An anisotropic single crystal under loadings deforms easier in certain crystallographic directions ^[1,2]. For the investigated materials with cubic structure such directions are space diagonals of elementary cell. Atomic planes, perpendicular to diagonals, are close-packed. Therefore, it is reasonable to describe diamond-like materials’ structure in hexagonal axes, having chosen a spatial cube diagonal [111] for a coordinate axis OZ. Then the planes {111}, being octahedron planes, will have indexes 001 (i.e., basic planes).

In this case, the structure of a diamond and diamond-like materials will be described by three-layer alternation of planes (001) like $AA'BB'CC'$ where planes $A, \, \, B, \, \, C$ will consist of atoms of one grade ($C, \, \, \, \, B, \, \, \, \, Al, \, \, \, Si\,$), and planes $A', \, \, B', \, \, C'$ will consist of atoms of another one ($C\, ,\, \, \, \, N$). The distance between two close packed atomic planes $A$ and $A'$ will be equal to c/4, and between $A'$ and $B$ will be equal to c/12 ($c = {a^0}\sqrt 3$, ${a^0}$: cubic lattice parameter). The elementary cell of diamond-like materials in hexagonal axes consists of 6 atoms which are in planes $AA'BB'CC'$.

In the work based on pseudopotential method (through paired interatomic potentials) interlayer interaction energy has been calculated, with the help of which we have calculated theoretical strength of diamond-like materials in uniaxial deformation along the direction [111].

On the other hand, the theory of pseudo-potential can be formulated in terms of pair potential only when ions are redistributed at constant average density of material. According to calculation data, the change of average atom volume for investigated materials turned out to be small (${\raise0.5ex\hbox{$\scriptstyle {\Delta \Omega }$} \kern-0.1em/\kern-0.15em \lower0.25ex\hbox{$\scriptstyle {{\Omega _0}}$}} \approx 0,0098$), which made it possible to neglect a change of average material density and calculate theoretical strength of these materials on the basis of interatomic potentials.

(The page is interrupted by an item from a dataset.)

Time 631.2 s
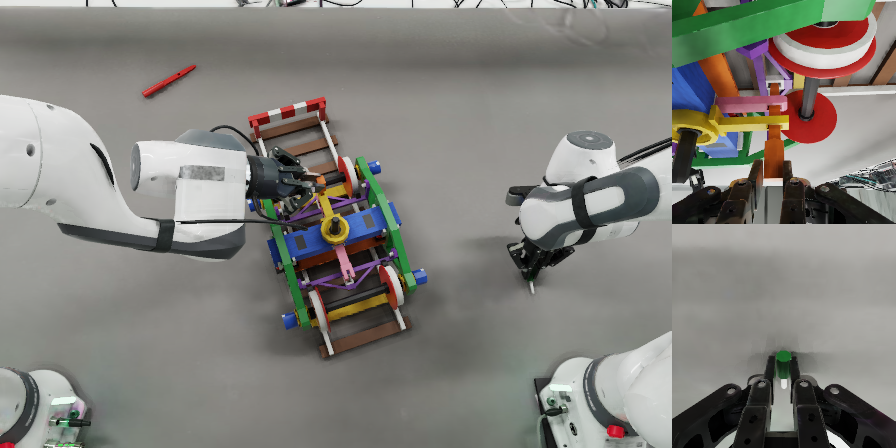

We have calculated energy of interaction between close-packed atomic planes. Close-packed atomic planes are spaced apart at a distance h (c/4 or c/12) and are shifted relative to each other at zero or vector ρ. According to results of calculation the interaction energy (Φ₀(c/4, 0)) of atomic planes of A, A' and A', B types (interaction energy: Φ(c/12, ρ)) differ ten times ^[3].

With known values of interaction energy of atomic layers strain tensor is determined by ratio ^[1].

${\sigma _{\,z}}\,= \,\,\frac{1}{h}\,\frac{{\partial \,{\Phi _0}\,(h,\,\vec \rho \,)}}{{\partial \,{e_{\,z}}}}$

(1)

where ${e_z}$ is unit strain.

Theoretical strength inside the layers (interaction energy: Φ(c/12, ρ)) is five times higher than strength between layers (interaction energy Φ₀(c/4, 0)). In brittle materials having cubic structure and being subjected to uniaxial tension in the direction of [111], microcracks appear first of all between atomic planes {111}, being at distance c/4.

The general view of functional dependence of strain on interplane distance is the same for investigated diamond-like materials. The curve stress-strain has a characteristic peak with a sharp decline at compression which is connected with possible phase transition. At high loadings the phase transition of diamond-like materials in metal condition ^[4] is possible.

The calculated values of theoretical strength for corresponding tension strain and compression strain are shown in Table 1.

As Table 1shows, at uniaxial tension or compression, the deformation corresponding to ultimate strength of diamond-like materials, for given class of materials has almost the same value (about 0.1 at compression and 0.146 at tension).

Thus, when describing the crystal structures of diamond-like materials in hexagonal axes basic close-packed atomic planes (perpendicular to diagonal), are separated by a distance c/4 and c/12 (c:crystal lattice parameter, which coincides with the spatial diagonal of a cubic lattice). Atomic planes separated by a distance c/12 are more strongly bound than planes spaced at a distance of c/4. As a result, at uniaxial deformation, the material breaks down into bi-layers representing strongly bound atomic planes.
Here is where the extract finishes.